I know its been almost a year since my last post. I considered starting a brand new blog, but thought maybe I should continue what I started... just go about things a bit differently.
I have been thinking of getting back online for some time. But today I think I had a bit of a wake up call. I'm still baffled honestly. I just went for a walk and soon I was feeling dehydrated and very out of breath. Eventually felt like I was going to pass out. Now I HAVE been sick with a cold this week so it might be because of that. But I do know that if I was in better shape, that would not have happened.
I have yo-yo dieted for the past couple of years ever since I gained back all the weight I lost in Austin. I really can't explain why I have some success and then have a small slip up and go back to eating crap and not moving.
It occurred to me this week as well, that this is October! This is the beginning of the fall season! I have a whole 8-9 months to get in shape for Summer 2011. Why not start right now and make some goals? The way I've been living hasn't worked. Its lead me to be depressed, alone and overweight. Something obviously needs to change.
I've started reading a book called The Depression CURE and its something I really need to keep reading and absorbing. Basically the premise is - human beings weren't designed to live the modern lifestyles that we are living. To sit in sedentary jobs all day and then come home and sit in a dark apartment watching TV, eating fatty foods, alone.

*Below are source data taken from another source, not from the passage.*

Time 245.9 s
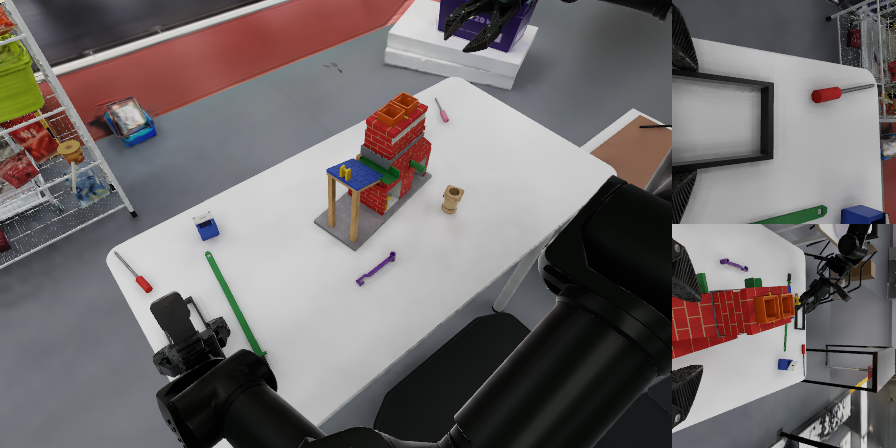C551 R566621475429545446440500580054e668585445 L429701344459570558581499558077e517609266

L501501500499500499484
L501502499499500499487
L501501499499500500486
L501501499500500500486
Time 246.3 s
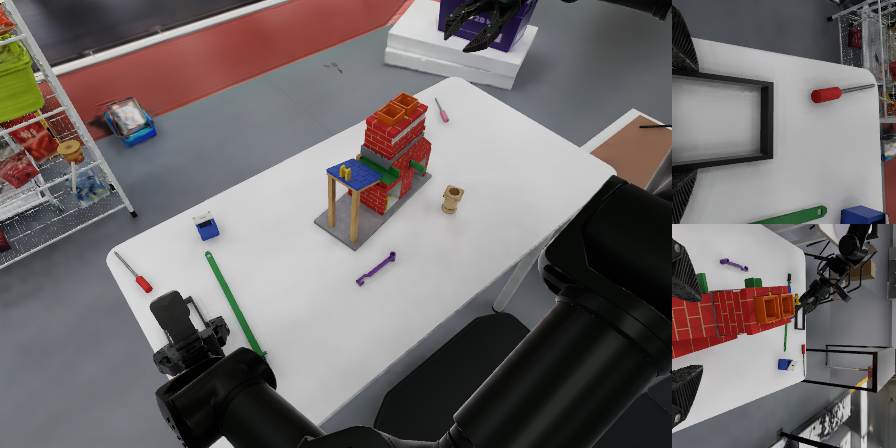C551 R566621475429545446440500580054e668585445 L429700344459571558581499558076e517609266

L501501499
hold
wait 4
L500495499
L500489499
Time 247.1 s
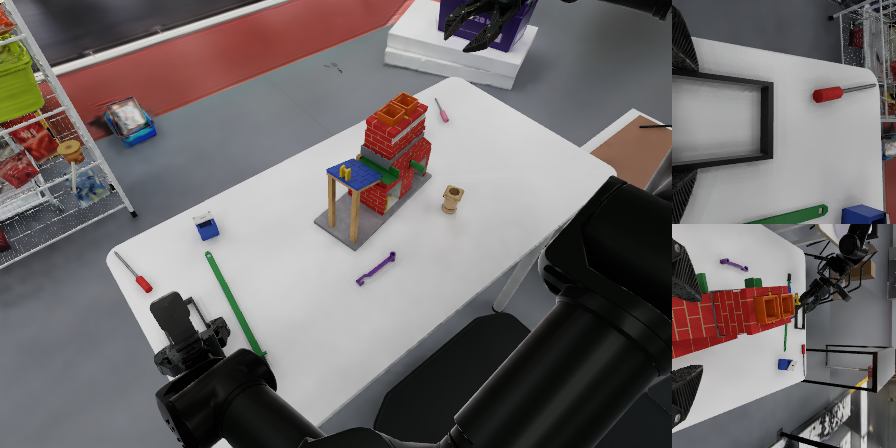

Over the past several months I've considered the fact that I may indeed be ADD or ADHD. It makes sense when I consider the symptoms: extreme distract-ability, difficulty focusing on important things, forgetting about bills, losing things, keeping a messy apartment.... and on and on. I've read up on how ADD and depression are linked. I believe they feed off of each other. I feel like a failure for having a messy apartment and being late to things and losing things and get frustrated. I feel like I will never have a successful relationship because I've ruined every one I've ever had or even thought I was going to have.
So my plans for this blog are to write everything out about the changes I am making. About weight loss and just thoughts on life. I plan on finding fellow bloggers for inspiration so I won't get distracted and lose my way. And eventually become the person I was supposed to be - inside and out!